In this case, it seems that the in-camera software does a better job at a particular thing you care about than the desktop computer software Nikon has provided. You're right that generally this software is tuned to give similar results to in-camera processing, but the specifics can (and do) differ, especially when you look really closely.
In fact, the camera manufacturers put a lot of effort into making in-camera JPEGs look really good, with a lot of work on color tone curves (sometimes "film simulations"). If getting that result is what you want, you're right — there's no point in RAW in that case. Well, at least mostly; RAW also protects you against mistakes like incorrect white balance, and can help with over- or underexposure, but you can get that by saving as RAW and converting to JPEG manually in camera, adjusting parameters after the fact.

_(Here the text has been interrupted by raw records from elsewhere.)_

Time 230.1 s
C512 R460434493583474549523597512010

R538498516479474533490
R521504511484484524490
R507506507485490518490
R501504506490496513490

RAW on the desktop really shines when you want something different. Since you have that RAW file, you're not limited to Capture NX-D. You can try Rawtherapee or Darktable (both free and open source software), or Lightroom, or any of a number of other RAW conversion programs. You can tune chromatic aberration correction in a lot of different ways in all of these different programs, and apply any tone curve you like — and if you change your mind, no problem.

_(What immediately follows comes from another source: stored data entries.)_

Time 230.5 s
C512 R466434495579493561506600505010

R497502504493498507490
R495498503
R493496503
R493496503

Originally by user1943. Source · Licensed CC BY-SA 4.0
user1943
7y ago
0
Generated from our catalog & community — verify before relying on it.
An in-camera JPEG is also software-processed — just by the camera’s built-in image engine. That processing is often highly tuned for that specific model and may apply sharpening, noise reduction, lens corrections, and halo control differently than desktop software, even from the same brand.
So yes, it’s possible for the camera JPEG to look better in one specific area, especially at 100% view. The difference you’re seeing may be partly from sharpening halos as well as chromatic aberration, and default RAW conversion settings don’t always match the camera’s JPEG recipe exactly.
This does not mean RAW is pointless. JPEG gives you a finished result baked by the camera; RAW gives you flexibility to adjust sharpening, contrast, color, and corrections yourself for the result you prefer. A default RAW rendering may look worse at first, but it’s starting from less-baked data and is meant to be tuned.
If you like the camera JPEG better, use it — or use RAW and reduce/adjust sharpening and correction settings until you get a cleaner result.